The list returned has its class value set to "genetic-info".

The <span style="font-family:Courier">datasize</span> and <span style="font-family:Courier">indices</span> values are only returned if the parameter <span style="font-family:Courier">index</span> is set equal to <span style="font-family:Courier">TRUE</span>

## Binary Dosage Additional Information

The additional information returned for binary dosage files contains the following information.

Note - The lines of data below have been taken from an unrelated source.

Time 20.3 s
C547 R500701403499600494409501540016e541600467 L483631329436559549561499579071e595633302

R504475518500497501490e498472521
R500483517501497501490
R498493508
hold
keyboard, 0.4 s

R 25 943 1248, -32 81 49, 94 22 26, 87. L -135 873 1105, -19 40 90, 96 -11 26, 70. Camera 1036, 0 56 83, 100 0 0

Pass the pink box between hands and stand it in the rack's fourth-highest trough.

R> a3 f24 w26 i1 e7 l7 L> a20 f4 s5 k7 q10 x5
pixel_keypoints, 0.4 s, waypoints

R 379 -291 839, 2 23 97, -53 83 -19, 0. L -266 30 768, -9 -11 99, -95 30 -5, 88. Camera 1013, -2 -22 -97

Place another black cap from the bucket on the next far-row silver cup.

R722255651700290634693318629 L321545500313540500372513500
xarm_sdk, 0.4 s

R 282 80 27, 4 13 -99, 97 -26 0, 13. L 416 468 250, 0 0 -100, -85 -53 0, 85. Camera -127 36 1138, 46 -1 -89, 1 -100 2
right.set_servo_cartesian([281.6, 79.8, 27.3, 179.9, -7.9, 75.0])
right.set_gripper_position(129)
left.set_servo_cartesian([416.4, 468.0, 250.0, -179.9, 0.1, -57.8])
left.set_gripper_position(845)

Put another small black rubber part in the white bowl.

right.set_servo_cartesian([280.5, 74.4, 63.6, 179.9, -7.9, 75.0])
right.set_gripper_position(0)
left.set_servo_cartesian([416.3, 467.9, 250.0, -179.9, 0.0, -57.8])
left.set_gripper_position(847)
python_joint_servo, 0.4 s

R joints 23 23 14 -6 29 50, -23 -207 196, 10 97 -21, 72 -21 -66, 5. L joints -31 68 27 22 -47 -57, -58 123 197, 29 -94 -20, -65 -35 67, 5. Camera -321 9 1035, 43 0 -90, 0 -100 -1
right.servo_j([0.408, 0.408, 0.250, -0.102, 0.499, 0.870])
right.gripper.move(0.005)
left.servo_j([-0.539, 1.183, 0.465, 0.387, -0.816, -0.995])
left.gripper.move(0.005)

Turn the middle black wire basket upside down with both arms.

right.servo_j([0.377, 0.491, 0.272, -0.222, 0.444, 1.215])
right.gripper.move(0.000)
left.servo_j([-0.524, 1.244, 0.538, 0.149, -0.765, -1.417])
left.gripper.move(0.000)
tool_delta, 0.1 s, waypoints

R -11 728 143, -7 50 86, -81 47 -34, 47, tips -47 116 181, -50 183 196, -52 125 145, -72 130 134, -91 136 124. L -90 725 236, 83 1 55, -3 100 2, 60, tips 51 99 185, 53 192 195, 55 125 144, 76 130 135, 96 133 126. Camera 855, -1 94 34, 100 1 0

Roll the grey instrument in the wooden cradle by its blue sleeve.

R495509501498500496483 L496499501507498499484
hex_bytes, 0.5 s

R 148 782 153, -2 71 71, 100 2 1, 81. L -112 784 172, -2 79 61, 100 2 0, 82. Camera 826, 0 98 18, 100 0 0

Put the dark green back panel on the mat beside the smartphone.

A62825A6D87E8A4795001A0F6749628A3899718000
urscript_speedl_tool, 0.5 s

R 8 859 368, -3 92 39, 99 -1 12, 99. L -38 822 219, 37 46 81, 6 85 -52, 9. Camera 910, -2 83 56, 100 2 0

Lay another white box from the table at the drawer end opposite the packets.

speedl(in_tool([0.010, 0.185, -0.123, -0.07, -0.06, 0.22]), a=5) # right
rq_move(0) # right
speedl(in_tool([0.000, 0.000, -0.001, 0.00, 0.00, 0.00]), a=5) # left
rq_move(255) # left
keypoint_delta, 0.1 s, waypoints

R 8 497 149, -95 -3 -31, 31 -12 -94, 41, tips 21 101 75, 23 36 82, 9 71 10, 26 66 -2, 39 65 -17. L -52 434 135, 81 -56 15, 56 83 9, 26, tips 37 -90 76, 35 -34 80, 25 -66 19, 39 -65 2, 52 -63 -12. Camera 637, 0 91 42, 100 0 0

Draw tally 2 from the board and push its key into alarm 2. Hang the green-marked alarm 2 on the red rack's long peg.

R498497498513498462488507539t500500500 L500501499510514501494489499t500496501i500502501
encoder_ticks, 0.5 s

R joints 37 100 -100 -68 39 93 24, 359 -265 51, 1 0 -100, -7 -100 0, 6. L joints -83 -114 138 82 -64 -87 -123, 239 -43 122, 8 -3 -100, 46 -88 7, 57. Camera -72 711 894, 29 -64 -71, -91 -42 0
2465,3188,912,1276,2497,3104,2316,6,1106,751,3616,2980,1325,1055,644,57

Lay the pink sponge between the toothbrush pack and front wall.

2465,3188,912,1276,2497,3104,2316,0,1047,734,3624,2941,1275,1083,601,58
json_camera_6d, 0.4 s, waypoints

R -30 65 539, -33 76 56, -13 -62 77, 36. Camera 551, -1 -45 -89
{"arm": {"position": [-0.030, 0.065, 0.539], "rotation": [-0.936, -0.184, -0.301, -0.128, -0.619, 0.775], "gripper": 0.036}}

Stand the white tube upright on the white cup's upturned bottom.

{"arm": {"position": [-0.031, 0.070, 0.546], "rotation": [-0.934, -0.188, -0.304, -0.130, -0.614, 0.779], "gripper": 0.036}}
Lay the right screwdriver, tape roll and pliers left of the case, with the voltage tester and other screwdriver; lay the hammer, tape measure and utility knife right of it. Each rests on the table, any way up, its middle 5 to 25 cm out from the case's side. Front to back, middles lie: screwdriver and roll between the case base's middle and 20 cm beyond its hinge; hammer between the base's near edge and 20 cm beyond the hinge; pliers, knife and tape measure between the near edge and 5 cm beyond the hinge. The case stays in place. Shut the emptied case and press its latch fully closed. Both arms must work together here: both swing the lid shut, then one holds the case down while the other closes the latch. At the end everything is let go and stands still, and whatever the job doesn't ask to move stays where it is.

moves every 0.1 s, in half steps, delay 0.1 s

- format - numeric value with the format of the binary dosage file
- subformat - numeric value with the subformat of the binary dosage file
- headersize - integer value with the size of the header in the binary dosage file
- numgroups - integer value of the number of groups of subjects in the binary dosage file. This is usually the number of binary dosage files merged together to form the file
- groups - integer vector with size of each of the groups

This list has its class value set to "bdose-info".

## VCF File Additional Information

The additional information returned for VCF files contains the following information.

- gzipped - Logical value indicating if the file has been compressed using gzip
- headerlines - Integer value indicating the number of lines in the header
- headersize - Numeric value indicating the size of the header in bytes
- quality - Character vector containing the values in QUALITY column
- filter - Character vector containing the values in the FILTER column
- info - Character vector containing the values in the INFO column
- format - Character vector containing the values in the FORMAT column
- datacolumns - Data frame summarizing the entries in the FORMAT value containing the following information
  + numcolumns - Integer value indicating the number of values in the FORMAT value
  + dosage - Integer value indicating the column containing the dosage value
  + genotypeprob - Integer value indicating the column containing the genotype probabilities
  + genotype - Integer value indicating the column containing the genotype call

This list has its class value set to "vcf-info".

The values for quality, filter, info, and format can have a length of 0 if all the values are missing. They will have a length of 1 if all the values are equal. The number of rows in the datacolumns data frame will be equal to the length of the format value.

## GEN File Additional Information

The additional information returned for GEN files contains the following information.

- gzipped - Logical value indicating if the GEN file is compressed using gz
- headersize - Integer value indicating the size of the header in bytes
- format - Integer value indicating the number of genotype probabilities for each subject with the following meanings
  + 1 - Dosage only
  + 2 - $\Pr(g=0)$ and $\Pr(g=1)$
  + 3 - $\Pr(g=0)$, $\Pr(g=1)$, and $\Pr(g=2)$
- startcolumn - Integer value indicating in which column the genetic data starts
- sep - Character value indicating what value separates the columns

$g$ indicates the number of alternate alleles the subject has.

This list has its class value set to "gen-info".